Ma occorre fare presto e in modo che l’infrastruttura venga inserita nel Recovery Fund, battaglia sposata dal sindaco di Ascoli Piceno, Marco Fioravanti, che ha già scritto al neo ministro delle Infrastrutture e dei Trasporti, Enrico Giovannini, sottolineando la necessità che sia realizzata. Lo stesso Fioravanti, insieme ai parlamentari marchigiani Rachele Silvestri (5S) e Lucia Albano (FdI), ha incontrato ieri pomeriggio, lunedì 29 marzo, nella sede del vescovado di via Cintia, monsignor Domenico Pompili, il sindaco Antonio Cicchetti, il vice sindaco, Daniele Sinibaldi, e il vice presidente nazionale dell’Uncem (l’unione dei comuni montani) e sindaco di Bellegra, Flavio Cera; assenti giustificati gli onorevoli Paolo Trancassini (FdI) e Fabio Melilli (Pd) impegnati nelle stesse ore in commissione Bilancio per portare all’attenzione la questione della Ferrovia dei due mari.

 

L’obiettivo – ha commentato Sinibaldi a chiusura dell’incontro – è che due Regioni, Lazio e Marche, considerino strategica quest’opera e che venga finanziato subito il progetto esecutivo.
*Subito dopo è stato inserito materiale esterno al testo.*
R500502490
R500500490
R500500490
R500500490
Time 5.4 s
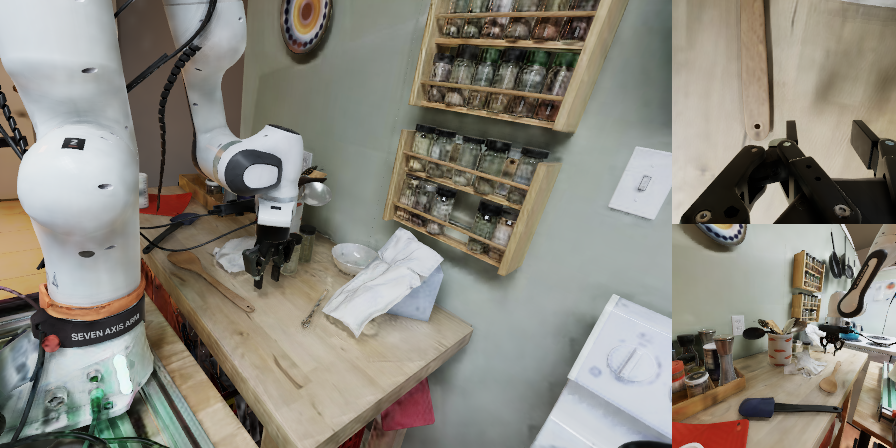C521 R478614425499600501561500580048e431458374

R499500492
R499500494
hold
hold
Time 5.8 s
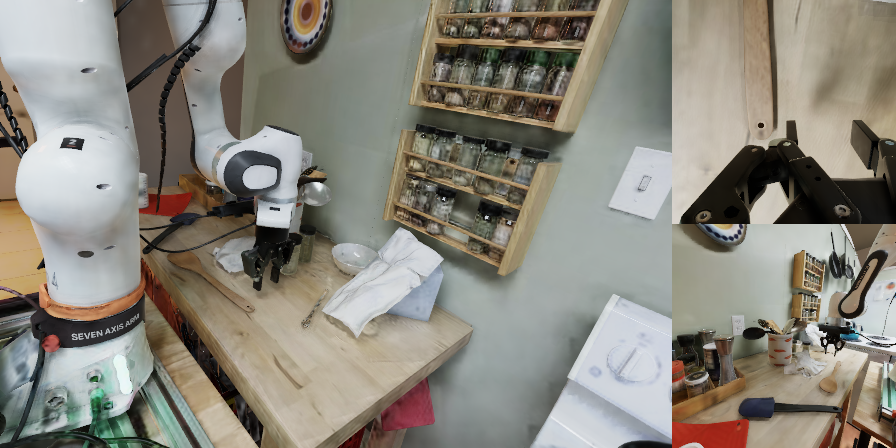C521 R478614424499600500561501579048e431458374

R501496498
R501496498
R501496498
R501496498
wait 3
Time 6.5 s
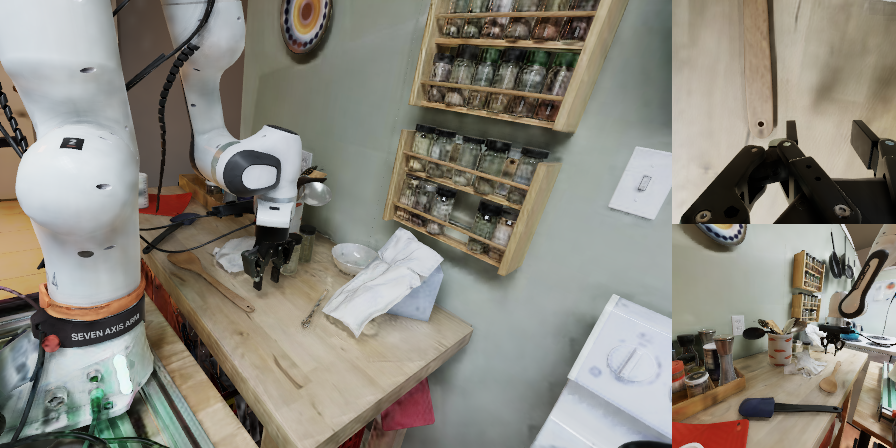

Abbiamo sentito l’assessore al Bilancio della Regione Marche, Guido Castelli, il quale ci ha detto che vuole sposare l’iniziativa del sindaco Fioravanti sulla quale convergiamo in pieno. Vista l’unità di intenti, è auspicabile, e su questo lavoreremo, il coinvolgimento della Regione Lazio affinché investa risorse nella ferrovia. Adesso – ha concluso il vice sindaco – sarà importante il coinvolgimento di tutti i sindaci dei Comuni di passaggio della linea di collegamento”. Lo studio di fattibilità per la linea Antrodoco-Ascoli Piceno è già entrato tra le osservazioni dell’ottava commissione del Senato nell’ambito dei lavori sull’aggiornamento del contratto di programma 2017-2021 tra il Mit e Rfi.